Context-Free Synthetic Data Mitigates Forgetting
Parikshit Bansal, Sujay Sanghavi
TL;DR
Catastrophic forgetting during fine-tuning of foundation models is mitigated by context-free synthetic data (CFS), which uses unconditional samples to approximate the KL divergence $KL(p_{\theta^*}\|p_\theta)$. The method adds a two-term objective: min_θ E_{(x,y)∼F}[-log p_θ(y|x)] + λ E_{x∼p_{\theta^*}}[-log p_θ(x)], where context-free samples are obtained by prompting with the bos token to generate $x∼p_{\theta^*}$. The authors validate CFS in two settings (pretrained-only Olmo-1B on MetaMathQA for GSM8K and a reasoning setup with R1-Distill-Llama-8B on MedReason) and show improved retention of pretraining and reasoning abilities over baselines such as LoRA, $\ell_2$, and Wise-FT. The results indicate a practical, data-oblivious strategy to stabilize model behavior during domain adaptation and reasoning tasks, with implications for open-weight models where training data remain unavailable.
Abstract
Fine-tuning a language model often results in a degradation of its existing performance on other tasks, due to a shift in the model parameters; this phenomenon is often referred to as (catastrophic) forgetting. We are interested in mitigating this, in settings where we only have access to the model weights but no access to its training data/recipe. A natural approach is to penalize the KL divergence between the original model and the new one. Our main realization is that a simple process - which we term context-free generation - allows for an approximate unbiased estimation of this KL divergence.
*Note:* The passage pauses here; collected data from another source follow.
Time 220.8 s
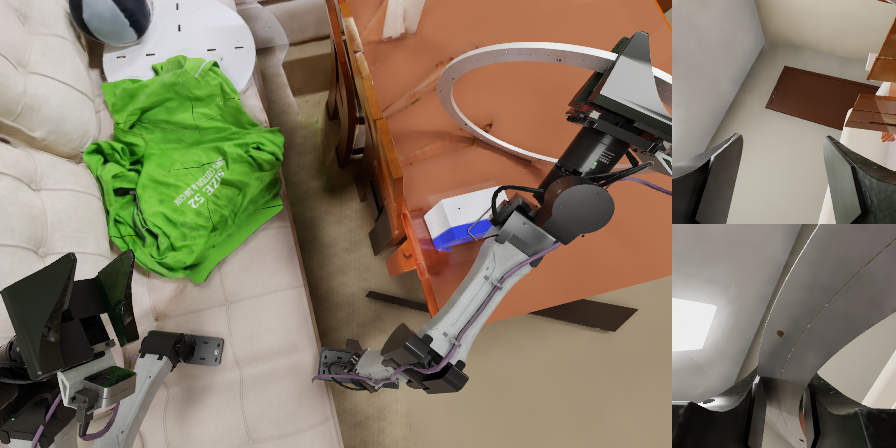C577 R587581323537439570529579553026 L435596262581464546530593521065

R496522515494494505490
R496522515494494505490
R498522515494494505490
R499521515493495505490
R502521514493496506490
We show that augmenting a fine-tuning dataset with context-free generations mitigates forgetting, in two settings: (a) preserving the zero-shot performance of pretrained-only models, and (b) preserving the reasoning performance of thinking models. We show that contextual synthetic data, and even a portion of the pretraining data, are less effective. We also investigate the effect of choices like generation temperature, data ratios etc. We present our results for OLMo-1B for pretrained-only setting and R1-Distill-Llama-8B for the reasoning setting.